Scheduling Domains
How the kernel organizes CPUs into a hierarchy for load balancing
What scheduling domains are
The Linux scheduler doesn't just balance load between individual CPUs — it uses a hierarchical topology that reflects the hardware: SMT siblings, CPU cores, NUMA sockets. This hierarchy is called the scheduling domain tree.
Each level in the tree is a sched_domain spanning a set of CPUs. When load balancing runs, it works domain by domain, from narrowest (SMT) to widest (NUMA), respecting topology boundaries.
This matters because: - Moving a task between SMT siblings is cheap (shared L1/L2 cache) - Moving between NUMA sockets is expensive (remote memory access) - The scheduler should balance aggressively at the cheap levels and conservatively at the expensive ones
struct sched_domain
// include/linux/sched/topology.h
struct sched_domain {
struct sched_domain __rcu *parent; // broader domain (e.g., NUMA above MC)
struct sched_domain __rcu *child; // narrower domain (e.g., SMT below MC)
struct sched_group *groups; // circular list of sched_groups in this domain
unsigned long min_interval; // minimum balance interval (ms)
unsigned long max_interval; // maximum balance interval (ms)
unsigned int imbalance_pct; // tolerate up to X% imbalance before balancing
unsigned int cache_nice_tries; // leave hot tasks alone for this many tries
int flags; // SD_* flags controlling balance behavior
int level; // 0=SMT, 1=MC, 2=PKG, 3=NUMA, ...
unsigned long last_balance; // last time balance ran (jiffies)
unsigned int balance_interval; // current adaptive interval
// per-CPU pointer (accessed via rcu)
// ...
};
SD_* flags
Flags control what load balancing is enabled at each domain level:
// include/linux/sched/sd_flags.h
SD_LOAD_BALANCE // Enable load balancing at this level
SD_BALANCE_NEWIDLE // Balance when a CPU goes idle
SD_BALANCE_EXEC // Balance when exec() is called (new task)
SD_BALANCE_FORK // Balance when fork() creates a task
SD_WAKE_AFFINE // Keep recently woken tasks on wake-up CPU
SD_ASYM_CPUCAPACITY // Domain spans CPUs of different capacity (big.LITTLE)

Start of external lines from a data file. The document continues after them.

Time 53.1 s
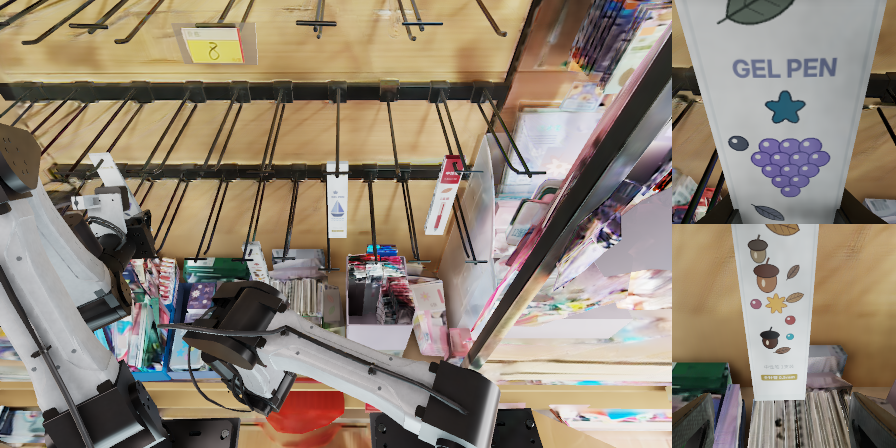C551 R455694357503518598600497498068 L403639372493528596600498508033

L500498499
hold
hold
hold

SD_SHARE_PKG_RESOURCES // CPUs share last-level cache
SD_NUMA // Domain crosses NUMA node boundary
SD_OVERLAP // Domain can overlap with siblings (NUMA)
The topology hierarchy
The default topology levels (from narrowest to broadest):
NUMA (node 0) ←────────────────────────────┐
│ │
└── PKG (socket 0) PKG (socket 1) ───┘
│ │
└── MC (core 0-3) └── MC (core 4-7)
│
└── SMT (core 0: cpu0, cpu1)
Per-CPU pointers give quick access to specific levels:
// kernel/sched/topology.c
DEFINE_PER_CPU(struct sched_domain __rcu *, sd_llc); // Last Level Cache domain
DEFINE_PER_CPU(struct sched_domain_shared __rcu *, sd_llc_shared);
DEFINE_PER_CPU(struct sched_domain __rcu *, sd_numa); // NUMA domain
DEFINE_PER_CPU(struct sched_domain __rcu *, sd_asym_packing);
DEFINE_PER_CPU(struct sched_domain __rcu *, sd_asym_cpucapacity);
struct sched_domain_topology_level
Architecture code defines topology by providing a list of levels:
// kernel/sched/topology.c
static struct sched_domain_topology_level default_topology[] = {
#ifdef CONFIG_SCHED_SMT
{ cpu_smt_mask, cpu_smt_flags, SD_INIT_NAME(SMT) }, // Hyperthreading siblings
#endif
#ifdef CONFIG_SCHED_CLUSTER
{ cpu_clustergroup_mask, cpu_cluster_flags, SD_INIT_NAME(CLS) }, // CPU cluster
#endif
#ifdef CONFIG_SCHED_MC
{ cpu_coregroup_mask, cpu_core_flags, SD_INIT_NAME(MC) }, // Cores sharing L2/L3
#endif
{ cpu_cpu_mask, NULL, SD_INIT_NAME(PKG) }, // Physical socket/package
{ NULL, },
};
NUMA levels are added on top by sched_init_numa() based on ACPI SRAT data.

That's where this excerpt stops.